Additionally, when the protein becomes fully saturated with oxygen, and thus reaches the complete R state, the structural changes reverse after the first oxygen dissociates. All other heme groups then slightly lose affinity for their oxygens, making a second dissociation more likely, and a third more likely after that.
Ultimately, hemoglobin’s capability of cooperative binding results in easy oxygen binding in oxygen-rich conditions and easy dissociation in oxygen-poor conditions. This proves incredibly beneficial in oxygen transport, as hemoglobin quickly saturates in the oxygen-rich lungs, but automatically unloads its oxygen once it reaches oxygen-poor tissue.
Hemoglobin Mutation: Sickle Cell Anemia
Like all proteins, DNA sequences ultimately dictate the sequence of amino acids in hemoglobin, which informs its final three-dimensional structure. However, DNA tends to occasionally mutate into a slightly different sequence.

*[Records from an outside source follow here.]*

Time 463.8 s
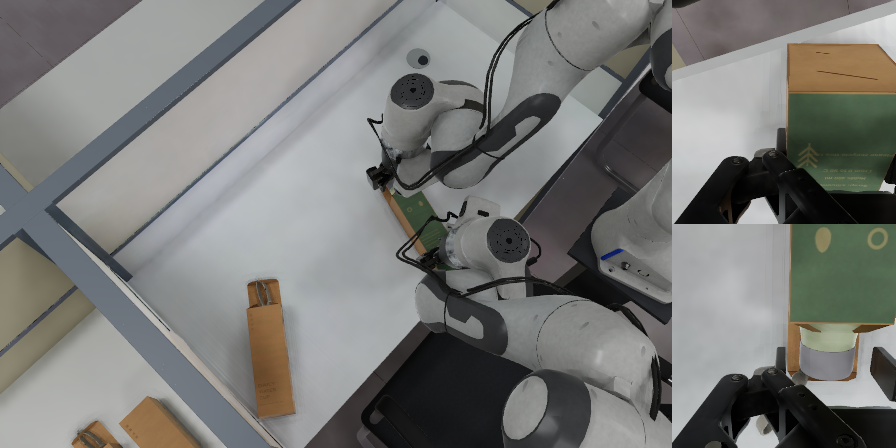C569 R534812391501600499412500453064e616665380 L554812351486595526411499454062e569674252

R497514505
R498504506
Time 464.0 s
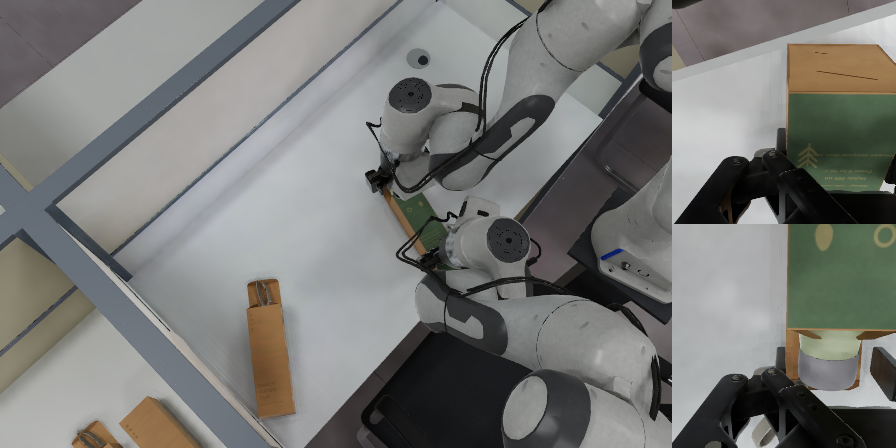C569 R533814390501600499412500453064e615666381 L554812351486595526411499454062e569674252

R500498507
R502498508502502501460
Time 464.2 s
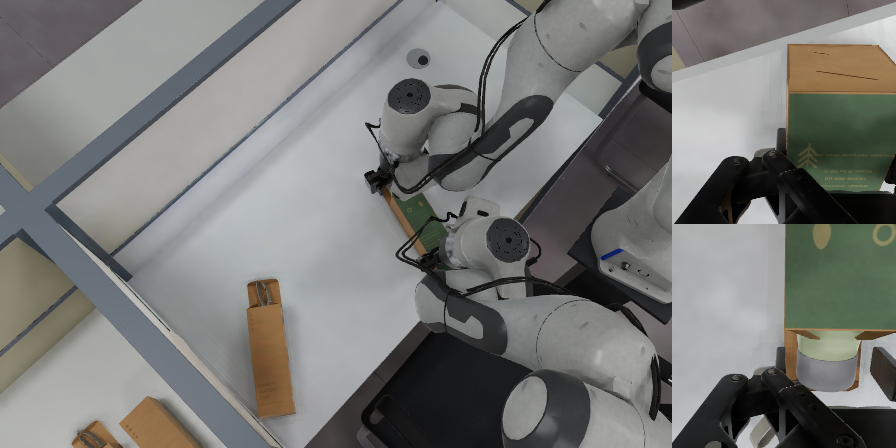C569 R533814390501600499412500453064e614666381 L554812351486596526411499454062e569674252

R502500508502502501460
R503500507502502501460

One such mutation in the gene coding for human hemoglobin results in a substitution of glutamic acid (Glu) for valine (Val) in both ß subunits. Notably, Glu has a polar structure, fit for interacting with the solvent outside the protein, while Val is non-polar.
This mutation then creates a new hydrophobic pocket on the surface of the protein, which sticks to hydrophobic groups on other hemoglobins. Ultimately, the aggregation of mutated hemoglobin deforms the red blood cells that carry them into sickle shapes when deoxygenated. These deformed cells tend to clog and carry less oxygen than wild-type blood cells. As a result, patients who have this genetic condition tend to have a higher likelihood of pain and blood-related illness. Interestingly, sickle cell anemia also tends to have a higher resistance to malaria than wild-type blood, suggesting a possible reason for its persistence in the human gene pool.